There's some TinyUSB-side state that I needed to reset as well, which explains the "already active ep 0". There's also a delay missing from the buffer control setting, which might be necessary to ensure that the AVAILABLE flag is already clear before proceeding with the rest of the request handling.

tlyu commented 6 months ago

@eightycc I updated the patch in the TinyUSB PR; please try it when you get the chance?

eightycc commented 6 months ago

@tlyu Now fails 10 out of 10 attempts.

I've had to add parentheses around the expression usb_hw->abort_done & 0x3 to quiet a gcc 13.2 warning. Doubt this makes any difference.

tlyu commented 6 months ago

Thanks, please try again? I had a precedence oops previously with bitwise operators.

tlyu commented 6 months ago

I might need to add an explicit clear of the ABORT_DONE register. I'm not sure when I'll get to it yet.

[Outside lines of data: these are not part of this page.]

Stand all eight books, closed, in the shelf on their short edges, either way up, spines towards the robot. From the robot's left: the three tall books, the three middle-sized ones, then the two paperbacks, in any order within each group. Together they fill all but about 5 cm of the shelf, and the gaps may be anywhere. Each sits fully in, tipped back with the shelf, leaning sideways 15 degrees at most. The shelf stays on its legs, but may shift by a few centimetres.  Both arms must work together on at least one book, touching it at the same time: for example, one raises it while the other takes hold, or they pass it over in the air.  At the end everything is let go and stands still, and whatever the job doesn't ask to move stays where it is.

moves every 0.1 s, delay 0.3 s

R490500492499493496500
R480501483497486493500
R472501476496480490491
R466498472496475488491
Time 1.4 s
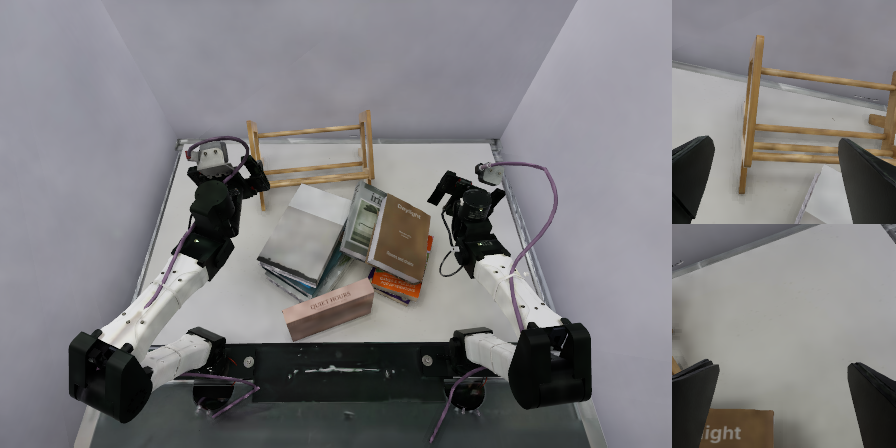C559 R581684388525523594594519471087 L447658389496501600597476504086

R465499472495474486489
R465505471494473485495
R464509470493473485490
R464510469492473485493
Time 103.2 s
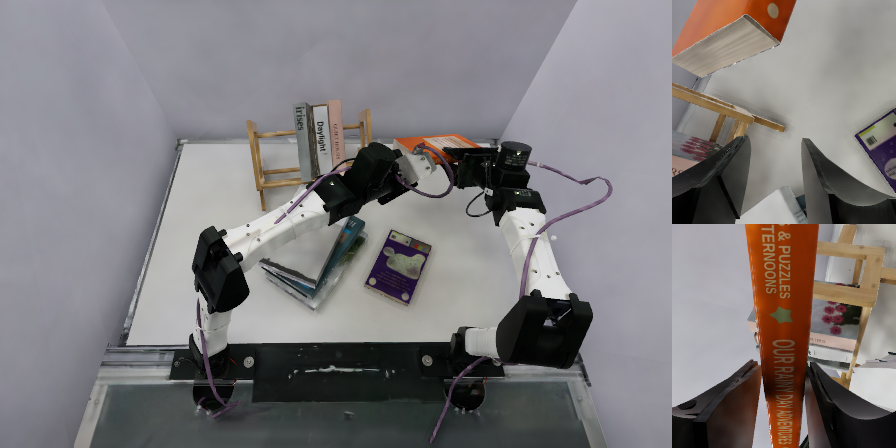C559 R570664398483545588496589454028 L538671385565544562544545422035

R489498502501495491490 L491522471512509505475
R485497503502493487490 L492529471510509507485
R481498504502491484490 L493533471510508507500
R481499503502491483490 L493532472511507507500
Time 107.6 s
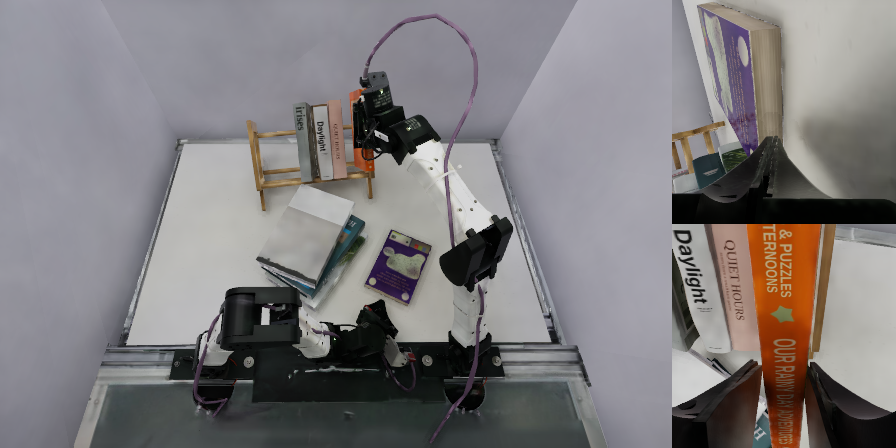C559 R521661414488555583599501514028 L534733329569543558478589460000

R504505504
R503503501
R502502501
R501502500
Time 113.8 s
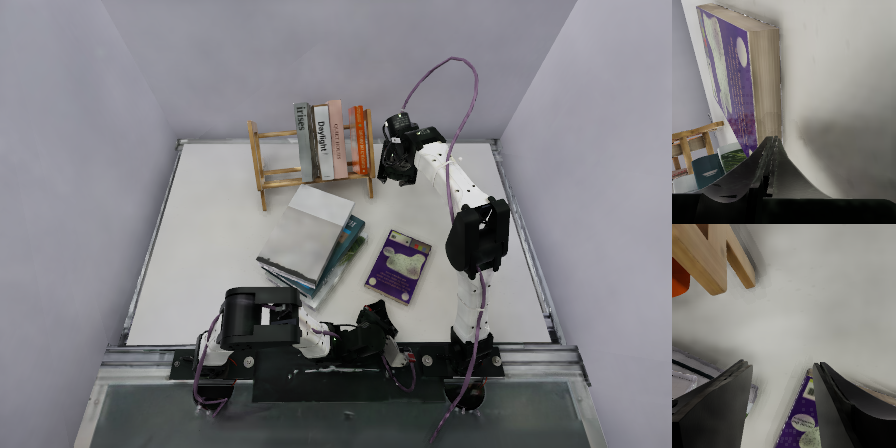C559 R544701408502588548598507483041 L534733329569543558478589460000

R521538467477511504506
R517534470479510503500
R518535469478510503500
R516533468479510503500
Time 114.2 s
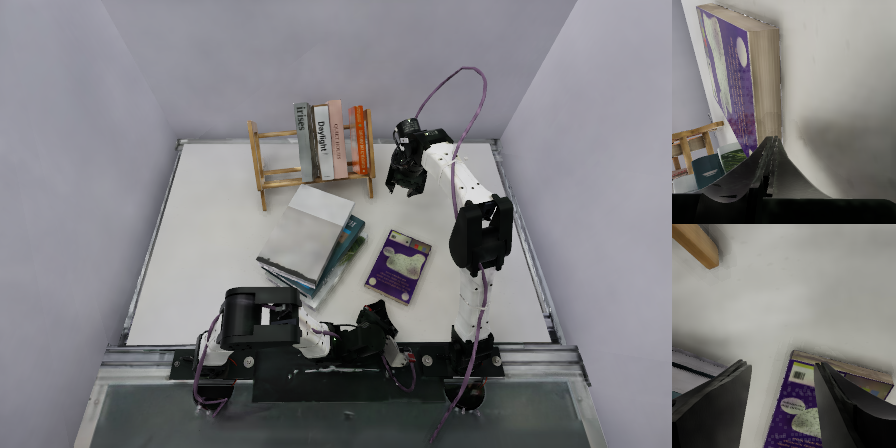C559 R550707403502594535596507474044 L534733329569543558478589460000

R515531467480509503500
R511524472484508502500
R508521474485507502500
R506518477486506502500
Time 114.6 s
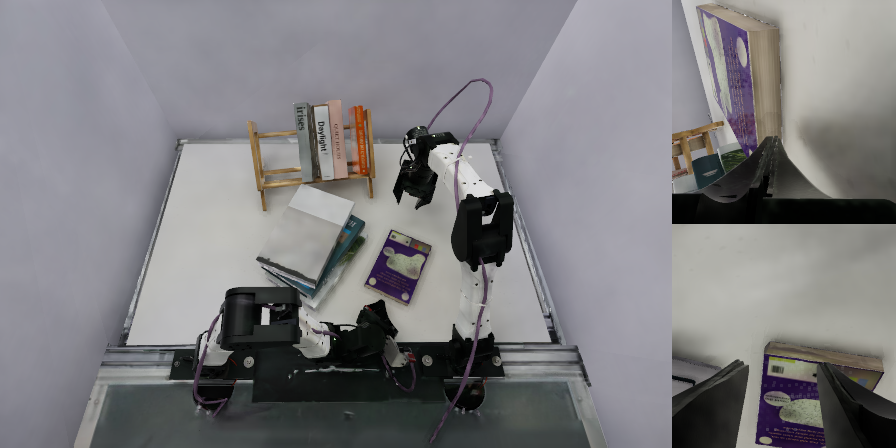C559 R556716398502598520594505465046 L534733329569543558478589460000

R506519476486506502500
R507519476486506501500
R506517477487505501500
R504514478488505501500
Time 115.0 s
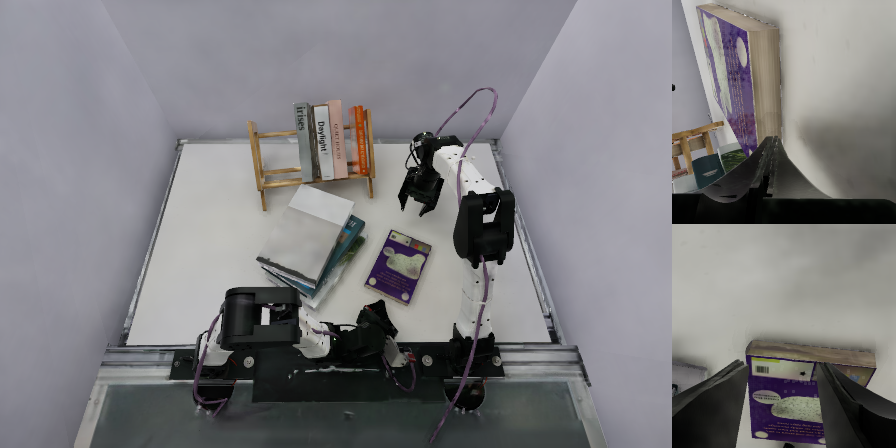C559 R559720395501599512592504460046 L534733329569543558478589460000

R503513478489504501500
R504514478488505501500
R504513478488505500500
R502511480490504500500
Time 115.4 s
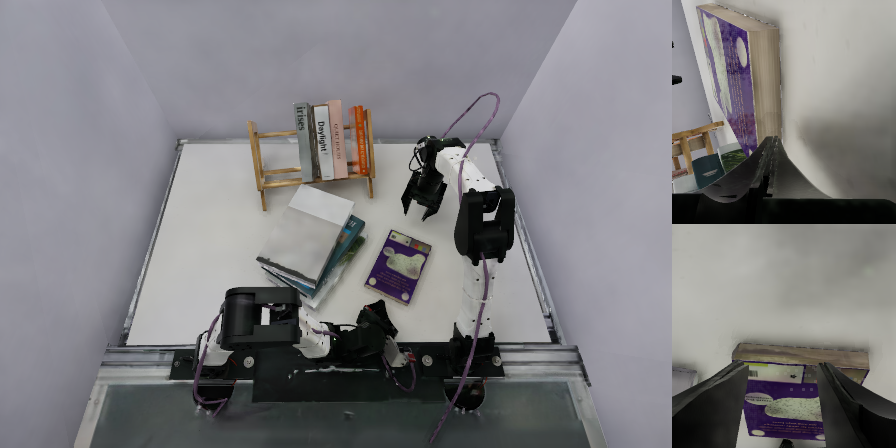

tlyu commented 6 months ago

@eightycc what chip revisions do you have? Apparently revisions earlier than RP2040B2 have an erratum (RP2040-E2) that causes endpoint aborts to NAK the endpoint forever.

eightycc commented 6 months ago

@tlyu The Pico W I've been testing with is B2, the Pico that fails to enumerate with your patch is a B1.

One other thing to note is that for testing I build with optimization flag -Og to improve the quality of debug info. This will certainly affect timing.

eightycc commented 6 months ago

Note that hw_endpoint_lock_update() is null, so calls to hw_endpoint_start_next_buffer() are unprotected against concurrent calls from user and IRQ level.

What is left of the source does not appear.